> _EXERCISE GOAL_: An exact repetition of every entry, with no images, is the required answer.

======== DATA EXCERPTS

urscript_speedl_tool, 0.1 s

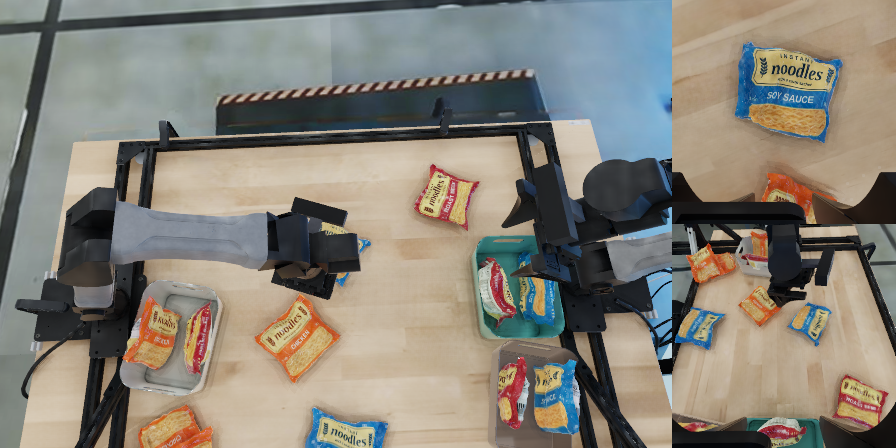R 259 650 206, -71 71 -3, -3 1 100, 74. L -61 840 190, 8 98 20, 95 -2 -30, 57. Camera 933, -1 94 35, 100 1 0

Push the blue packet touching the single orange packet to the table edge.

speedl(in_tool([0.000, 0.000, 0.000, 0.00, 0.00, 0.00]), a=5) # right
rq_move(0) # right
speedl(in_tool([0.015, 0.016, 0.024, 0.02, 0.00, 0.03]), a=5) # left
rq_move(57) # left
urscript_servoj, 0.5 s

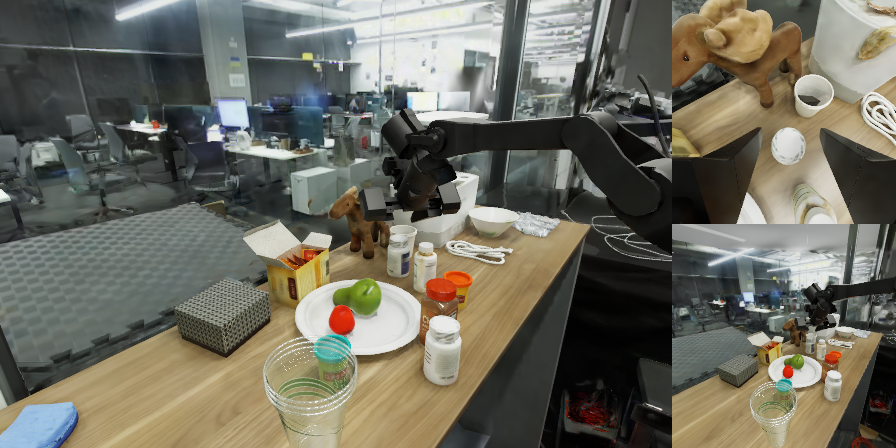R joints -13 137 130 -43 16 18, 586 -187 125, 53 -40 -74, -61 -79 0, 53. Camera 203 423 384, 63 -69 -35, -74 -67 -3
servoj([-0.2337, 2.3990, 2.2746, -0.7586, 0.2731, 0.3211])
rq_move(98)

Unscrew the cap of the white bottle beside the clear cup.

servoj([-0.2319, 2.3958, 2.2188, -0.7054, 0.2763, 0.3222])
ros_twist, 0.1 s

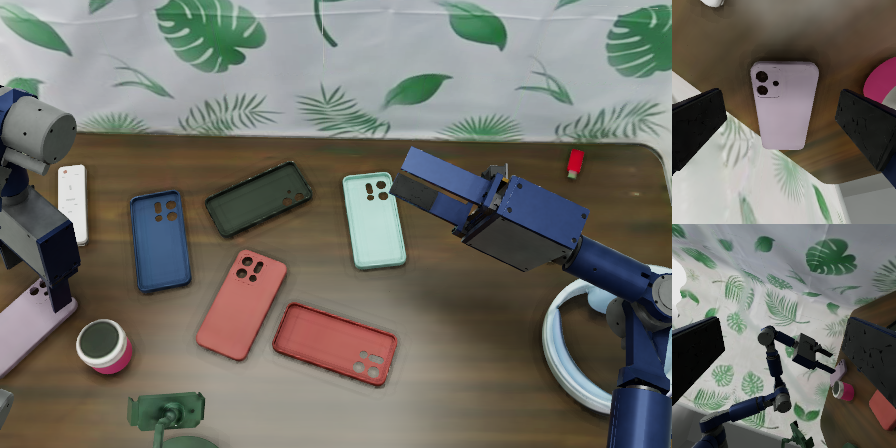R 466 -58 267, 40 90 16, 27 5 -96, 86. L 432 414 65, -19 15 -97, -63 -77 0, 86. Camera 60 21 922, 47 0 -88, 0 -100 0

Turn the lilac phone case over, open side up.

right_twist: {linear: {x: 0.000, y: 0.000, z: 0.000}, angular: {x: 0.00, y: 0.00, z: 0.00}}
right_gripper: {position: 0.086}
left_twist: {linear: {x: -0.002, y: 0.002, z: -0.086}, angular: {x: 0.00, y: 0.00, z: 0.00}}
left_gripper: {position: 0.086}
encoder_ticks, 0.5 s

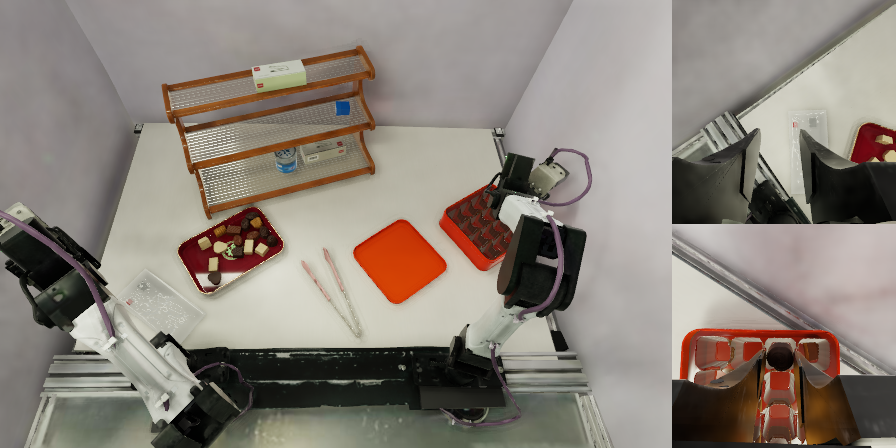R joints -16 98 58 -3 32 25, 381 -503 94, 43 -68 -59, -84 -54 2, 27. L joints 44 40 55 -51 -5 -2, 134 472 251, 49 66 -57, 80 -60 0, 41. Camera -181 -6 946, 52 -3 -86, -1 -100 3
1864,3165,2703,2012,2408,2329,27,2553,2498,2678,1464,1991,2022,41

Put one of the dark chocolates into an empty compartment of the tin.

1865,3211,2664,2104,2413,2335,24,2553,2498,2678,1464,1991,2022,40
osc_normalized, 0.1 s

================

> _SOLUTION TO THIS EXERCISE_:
urscript_speedl_tool, 0.1 s

R 259 650 206, -71 71 -3, -3 1 100, 74. L -61 840 190, 8 98 20, 95 -2 -30, 57. Camera 933, -1 94 35, 100 1 0

Push the blue packet touching the single orange packet to the table edge.

speedl(in_tool([0.000, 0.000, 0.000, 0.00, 0.00, 0.00]), a=5) # right
rq_move(0) # right
speedl(in_tool([0.015, 0.016, 0.024, 0.02, 0.00, 0.03]), a=5) # left
rq_move(57) # left
urscript_servoj, 0.5 s

R joints -13 137 130 -43 16 18, 586 -187 125, 53 -40 -74, -61 -79 0, 53. Camera 203 423 384, 63 -69 -35, -74 -67 -3
servoj([-0.2337, 2.3990, 2.2746, -0.7586, 0.2731, 0.3211])
rq_move(98)

Unscrew the cap of the white bottle beside the clear cup.

servoj([-0.2319, 2.3958, 2.2188, -0.7054, 0.2763, 0.3222])
ros_twist, 0.1 s

R 466 -58 267, 40 90 16, 27 5 -96, 86. L 432 414 65, -19 15 -97, -63 -77 0, 86. Camera 60 21 922, 47 0 -88, 0 -100 0

Turn the lilac phone case over, open side up.

right_twist: {linear: {x: 0.000, y: 0.000, z: 0.000}, angular: {x: 0.00, y: 0.00, z: 0.00}}
right_gripper: {position: 0.086}
left_twist: {linear: {x: -0.002, y: 0.002, z: -0.086}, angular: {x: 0.00, y: 0.00, z: 0.00}}
left_gripper: {position: 0.086}
encoder_ticks, 0.5 s

R joints -16 98 58 -3 32 25, 381 -503 94, 43 -68 -59, -84 -54 2, 27. L joints 44 40 55 -51 -5 -2, 134 472 251, 49 66 -57, 80 -60 0, 41. Camera -181 -6 946, 52 -3 -86, -1 -100 3
1864,3165,2703,2012,2408,2329,27,2553,2498,2678,1464,1991,2022,41

Put one of the dark chocolates into an empty compartment of the tin.

1865,3211,2664,2104,2413,2335,24,2553,2498,2678,1464,1991,2022,40
osc_normalized, 0.1 s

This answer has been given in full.